When they got to the police station, another group of pirates was already there – they had landed at another part of the beach and had already secured the station. Singh was shot as soon as he got to the door. Another policeman, Constable Jambuan, was slashed to death on the football pitch. Another four members of the police force were also killed instantly. Singh didn't die from the gunshot. He got back up to fight off the attackers, but one of them slashed him in the back, and he died.
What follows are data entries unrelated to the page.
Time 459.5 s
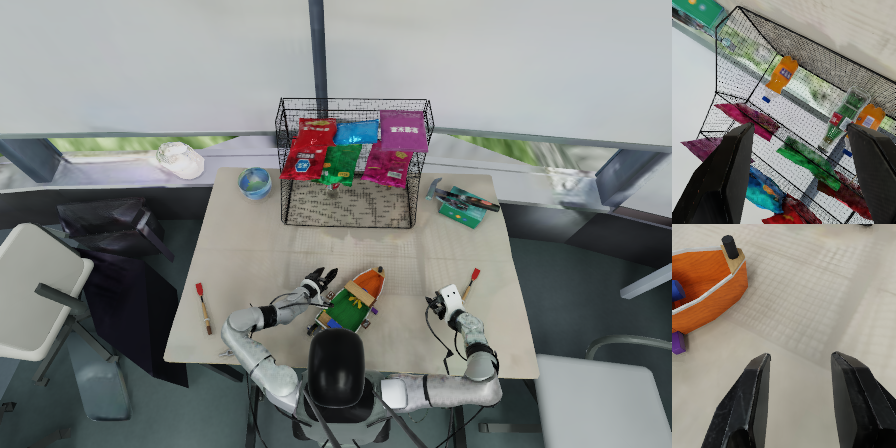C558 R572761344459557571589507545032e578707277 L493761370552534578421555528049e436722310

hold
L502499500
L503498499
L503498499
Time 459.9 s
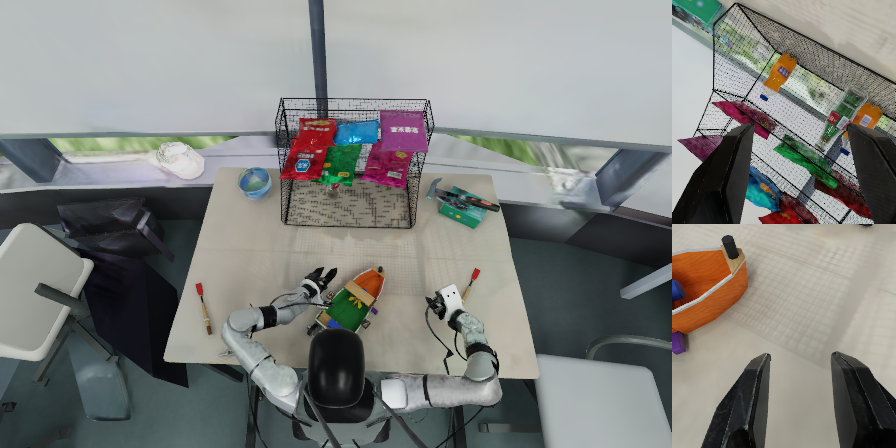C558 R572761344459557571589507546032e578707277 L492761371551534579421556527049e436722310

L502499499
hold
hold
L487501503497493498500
Constable Gimor took the remaining officers in the station to rush out of the building. The pirates took control of the station for three hours. They looted the town and stole any valuables they could find. They went out into the town in parties of three and four men each, raiding shopfronts for any valuables. They killed the town's goldsmith and a young Chinese boy. They also raided several houses, including the house of Henry Chow, who didn't have the time to load his shotgun and had to flee with his family into the jungle.

Barnard was buried the next day at Lahad Datu. Posthumously, Singh was awarded as a Member of the Order of the British Empire.